TITIKNOL.ID, SAMARINDA – Anak-anak dari orangtua ekonomi lemah akan memperoleh akses pendidikan berasrama bernama Sekolah Rakyat. Tentunya akan dibuat di beberapa daerah di Indonesia.
Satu di antaranya Kota Samarinda, Provinsi Kalimantan Timur juga dipilih sebagai lokasi untuk pengadaan Sekolah Rakyat.
Pemerintah Kota Samarinda tengah bersiap untuk pembangunan Sekolah Rakyat (SR) di Kota Samarinda, Provinsi Kalimantan Timur sebagai bagian dari program prioritas nasional Presiden Prabowo Subianto.
Sekolah ini diperuntukkan khusus bagi anak-anak dari keluarga kurang mampu, dengan sistem boarding school atau asrama yang seluruh pembiayaannya ditanggung pemerintah pusat.
Kepala Dinas Pendidikan dan Kebudayaan (Disdikbud) Samarinda, Asli Nuryadin mengungkapkan, bahwa persiapan teknis sudah hampir rampung.
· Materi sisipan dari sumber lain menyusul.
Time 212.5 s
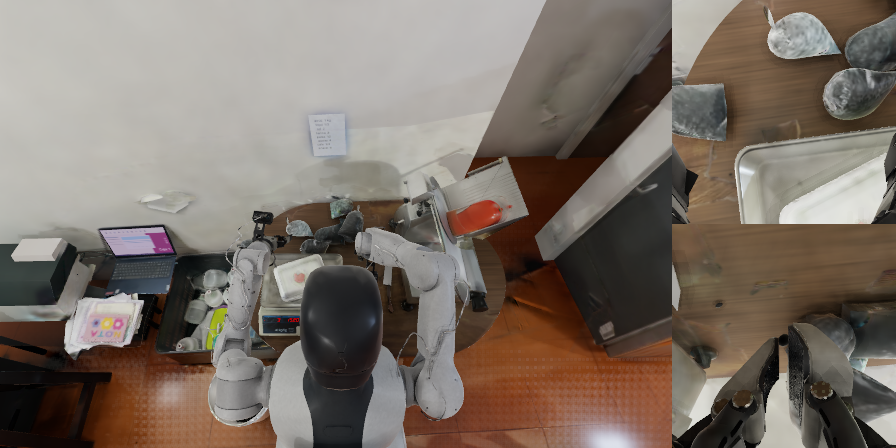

Bahkan, pihaknya telah beberapa kali berkoordinasi dengan Kementerian Dalam Negeri (Kemendagri) dan pihak terkait lainnya untuk memastikan kesiapan Samarinda dalam proyek ini.
“Pemerintah kota, sudah siap. Sebelumnya kami sudah empat kali melakukan koordinasi, terakhir dengan Kemendagri. Semua persyaratan sudah dicek dan alhamdulillah lengkap,” ungkap Asli Nuryadin.
Menurutnya, Walikota Andi Harun dijadwalkan akan menandatangani persetujuan di hadapan Presiden Prabowo Subianto pada 11 April 2025, sebagai tanda bahwa Samarinda siap menjadi lokasi pembangunan Sekolah Rakyat.
“Insya Allah bahwa kita basisnya ready dan untuk SD dan SMP sesuai dengan kewenangan kita,” ujar Asli.
Sekolah Rakyat yang akan dibangun di kawasan Kecamatan Palaran tepatnya di sekitar Stadion Palaran akan menggunakan sistem boarding school.
Pemerintah pusat telah menyiapkan anggaran sekitar Rp 200 miliar untuk membangun fasilitas pendidikan yang lengkap, termasuk asrama atau dormitory bagi siswa.
“Insya Allah nanti akan dibangun dengan segala kelengkapannya. Kurikulumnya juga akan disesuaikan. Di sekolah ini, nanti ada asrama (boarding), dan semua kebutuhan siswa dibiayai oleh Kementerian Sosial,” jelas Asli.
Pada tahap awal, Pemkot Samarinda mengusulkan jumlah siswa antara dua hingga tiga kelas per tingkat pendidikan.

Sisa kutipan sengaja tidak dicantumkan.